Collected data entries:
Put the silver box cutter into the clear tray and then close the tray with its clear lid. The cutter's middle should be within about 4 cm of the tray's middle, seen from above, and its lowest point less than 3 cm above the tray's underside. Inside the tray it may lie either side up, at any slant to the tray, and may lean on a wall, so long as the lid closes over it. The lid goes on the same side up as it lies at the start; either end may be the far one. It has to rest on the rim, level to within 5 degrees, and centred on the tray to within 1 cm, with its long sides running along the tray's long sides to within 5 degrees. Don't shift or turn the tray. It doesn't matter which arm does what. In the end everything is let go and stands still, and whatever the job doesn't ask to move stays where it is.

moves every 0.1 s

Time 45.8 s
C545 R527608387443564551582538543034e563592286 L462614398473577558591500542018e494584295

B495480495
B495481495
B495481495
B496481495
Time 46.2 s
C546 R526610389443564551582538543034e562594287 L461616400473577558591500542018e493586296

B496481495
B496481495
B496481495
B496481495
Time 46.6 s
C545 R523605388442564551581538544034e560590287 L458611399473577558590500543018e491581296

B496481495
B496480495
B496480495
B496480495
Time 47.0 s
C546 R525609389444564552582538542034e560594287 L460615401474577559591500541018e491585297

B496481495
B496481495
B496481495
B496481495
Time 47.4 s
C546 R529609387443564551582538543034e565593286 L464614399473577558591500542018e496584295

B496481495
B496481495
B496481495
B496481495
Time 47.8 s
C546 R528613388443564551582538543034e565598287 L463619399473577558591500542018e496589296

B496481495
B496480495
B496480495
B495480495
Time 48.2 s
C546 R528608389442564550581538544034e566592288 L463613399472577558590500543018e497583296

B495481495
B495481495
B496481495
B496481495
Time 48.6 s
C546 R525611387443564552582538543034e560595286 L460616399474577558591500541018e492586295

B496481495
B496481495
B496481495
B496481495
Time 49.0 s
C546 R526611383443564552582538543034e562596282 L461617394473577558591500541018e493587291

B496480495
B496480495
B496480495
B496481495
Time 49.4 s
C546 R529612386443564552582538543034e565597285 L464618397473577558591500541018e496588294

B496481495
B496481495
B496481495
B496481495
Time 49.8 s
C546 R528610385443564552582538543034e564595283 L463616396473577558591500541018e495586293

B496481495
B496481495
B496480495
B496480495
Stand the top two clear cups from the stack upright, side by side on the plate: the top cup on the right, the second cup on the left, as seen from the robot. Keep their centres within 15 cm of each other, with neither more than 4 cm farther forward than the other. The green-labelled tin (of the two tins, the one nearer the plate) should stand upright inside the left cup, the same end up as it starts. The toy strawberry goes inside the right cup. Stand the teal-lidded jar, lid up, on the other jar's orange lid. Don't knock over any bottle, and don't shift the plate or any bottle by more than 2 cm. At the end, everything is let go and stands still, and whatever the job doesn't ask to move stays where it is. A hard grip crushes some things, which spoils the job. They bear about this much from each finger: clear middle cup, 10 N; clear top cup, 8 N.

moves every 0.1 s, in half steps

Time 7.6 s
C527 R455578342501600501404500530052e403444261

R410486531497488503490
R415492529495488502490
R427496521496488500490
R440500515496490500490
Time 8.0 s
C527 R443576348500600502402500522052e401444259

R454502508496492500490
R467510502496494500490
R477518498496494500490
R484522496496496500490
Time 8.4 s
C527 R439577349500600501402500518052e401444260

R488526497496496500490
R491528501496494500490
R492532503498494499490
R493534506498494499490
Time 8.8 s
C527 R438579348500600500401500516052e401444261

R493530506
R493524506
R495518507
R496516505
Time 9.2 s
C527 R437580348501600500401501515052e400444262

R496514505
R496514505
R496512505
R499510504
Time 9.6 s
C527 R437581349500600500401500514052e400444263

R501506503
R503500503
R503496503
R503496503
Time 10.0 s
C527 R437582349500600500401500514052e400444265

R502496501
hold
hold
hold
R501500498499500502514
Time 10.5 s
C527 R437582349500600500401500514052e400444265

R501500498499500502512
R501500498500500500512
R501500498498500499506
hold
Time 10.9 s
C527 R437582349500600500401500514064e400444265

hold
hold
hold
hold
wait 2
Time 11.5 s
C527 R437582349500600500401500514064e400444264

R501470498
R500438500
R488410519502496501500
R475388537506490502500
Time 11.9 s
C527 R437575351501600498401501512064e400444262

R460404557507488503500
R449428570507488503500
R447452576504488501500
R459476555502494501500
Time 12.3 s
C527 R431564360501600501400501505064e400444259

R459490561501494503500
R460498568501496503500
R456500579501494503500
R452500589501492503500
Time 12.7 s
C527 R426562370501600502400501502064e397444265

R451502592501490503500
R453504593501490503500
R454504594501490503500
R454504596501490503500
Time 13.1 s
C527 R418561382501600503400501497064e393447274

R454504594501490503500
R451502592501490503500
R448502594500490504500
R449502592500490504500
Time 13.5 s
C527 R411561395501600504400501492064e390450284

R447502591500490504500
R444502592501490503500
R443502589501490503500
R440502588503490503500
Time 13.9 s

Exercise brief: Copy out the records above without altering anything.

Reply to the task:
Put the silver box cutter into the clear tray and then close the tray with its clear lid. The cutter's middle should be within about 4 cm of the tray's middle, seen from above, and its lowest point less than 3 cm above the tray's underside. Inside the tray it may lie either side up, at any slant to the tray, and may lean on a wall, so long as the lid closes over it. The lid goes on the same side up as it lies at the start; either end may be the far one. It has to rest on the rim, level to within 5 degrees, and centred on the tray to within 1 cm, with its long sides running along the tray's long sides to within 5 degrees. Don't shift or turn the tray. It doesn't matter which arm does what. In the end everything is let go and stands still, and whatever the job doesn't ask to move stays where it is.

moves every 0.1 s

Time 45.8 s
C545 R527608387443564551582538543034e563592286 L462614398473577558591500542018e494584295

B495480495
B495481495
B495481495
B496481495
Time 46.2 s
C546 R526610389443564551582538543034e562594287 L461616400473577558591500542018e493586296

B496481495
B496481495
B496481495
B496481495
Time 46.6 s
C545 R523605388442564551581538544034e560590287 L458611399473577558590500543018e491581296

B496481495
B496480495
B496480495
B496480495
Time 47.0 s
C546 R525609389444564552582538542034e560594287 L460615401474577559591500541018e491585297

B496481495
B496481495
B496481495
B496481495
Time 47.4 s
C546 R529609387443564551582538543034e565593286 L464614399473577558591500542018e496584295

B496481495
B496481495
B496481495
B496481495
Time 47.8 s
C546 R528613388443564551582538543034e565598287 L463619399473577558591500542018e496589296

B496481495
B496480495
B496480495
B495480495
Time 48.2 s
C546 R528608389442564550581538544034e566592288 L463613399472577558590500543018e497583296

B495481495
B495481495
B496481495
B496481495
Time 48.6 s
C546 R525611387443564552582538543034e560595286 L460616399474577558591500541018e492586295

B496481495
B496481495
B496481495
B496481495
Time 49.0 s
C546 R526611383443564552582538543034e562596282 L461617394473577558591500541018e493587291

B496480495
B496480495
B496480495
B496481495
Time 49.4 s
C546 R529612386443564552582538543034e565597285 L464618397473577558591500541018e496588294

B496481495
B496481495
B496481495
B496481495
Time 49.8 s
C546 R528610385443564552582538543034e564595283 L463616396473577558591500541018e495586293

B496481495
B496481495
B496480495
B496480495
Stand the top two clear cups from the stack upright, side by side on the plate: the top cup on the right, the second cup on the left, as seen from the robot. Keep their centres within 15 cm of each other, with neither more than 4 cm farther forward than the other. The green-labelled tin (of the two tins, the one nearer the plate) should stand upright inside the left cup, the same end up as it starts. The toy strawberry goes inside the right cup. Stand the teal-lidded jar, lid up, on the other jar's orange lid. Don't knock over any bottle, and don't shift the plate or any bottle by more than 2 cm. At the end, everything is let go and stands still, and whatever the job doesn't ask to move stays where it is. A hard grip crushes some things, which spoils the job. They bear about this much from each finger: clear middle cup, 10 N; clear top cup, 8 N.

moves every 0.1 s, in half steps

Time 7.6 s
C527 R455578342501600501404500530052e403444261

R410486531497488503490
R415492529495488502490
R427496521496488500490
R440500515496490500490
Time 8.0 s
C527 R443576348500600502402500522052e401444259

R454502508496492500490
R467510502496494500490
R477518498496494500490
R484522496496496500490
Time 8.4 s
C527 R439577349500600501402500518052e401444260

R488526497496496500490
R491528501496494500490
R492532503498494499490
R493534506498494499490
Time 8.8 s
C527 R438579348500600500401500516052e401444261

R493530506
R493524506
R495518507
R496516505
Time 9.2 s
C527 R437580348501600500401501515052e400444262

R496514505
R496514505
R496512505
R499510504
Time 9.6 s
C527 R437581349500600500401500514052e400444263

R501506503
R503500503
R503496503
R503496503
Time 10.0 s
C527 R437582349500600500401500514052e400444265

R502496501
hold
hold
hold
R501500498499500502514
Time 10.5 s
C527 R437582349500600500401500514052e400444265

R501500498499500502512
R501500498500500500512
R501500498498500499506
hold
Time 10.9 s
C527 R437582349500600500401500514064e400444265

hold
hold
hold
hold
wait 2
Time 11.5 s
C527 R437582349500600500401500514064e400444264

R501470498
R500438500
R488410519502496501500
R475388537506490502500
Time 11.9 s
C527 R437575351501600498401501512064e400444262

R460404557507488503500
R449428570507488503500
R447452576504488501500
R459476555502494501500
Time 12.3 s
C527 R431564360501600501400501505064e400444259

R459490561501494503500
R460498568501496503500
R456500579501494503500
R452500589501492503500
Time 12.7 s
C527 R426562370501600502400501502064e397444265

R451502592501490503500
R453504593501490503500
R454504594501490503500
R454504596501490503500
Time 13.1 s
C527 R418561382501600503400501497064e393447274

R454504594501490503500
R451502592501490503500
R448502594500490504500
R449502592500490504500
Time 13.5 s
C527 R411561395501600504400501492064e390450284

R447502591500490504500
R444502592501490503500
R443502589501490503500
R440502588503490503500
Time 13.9 s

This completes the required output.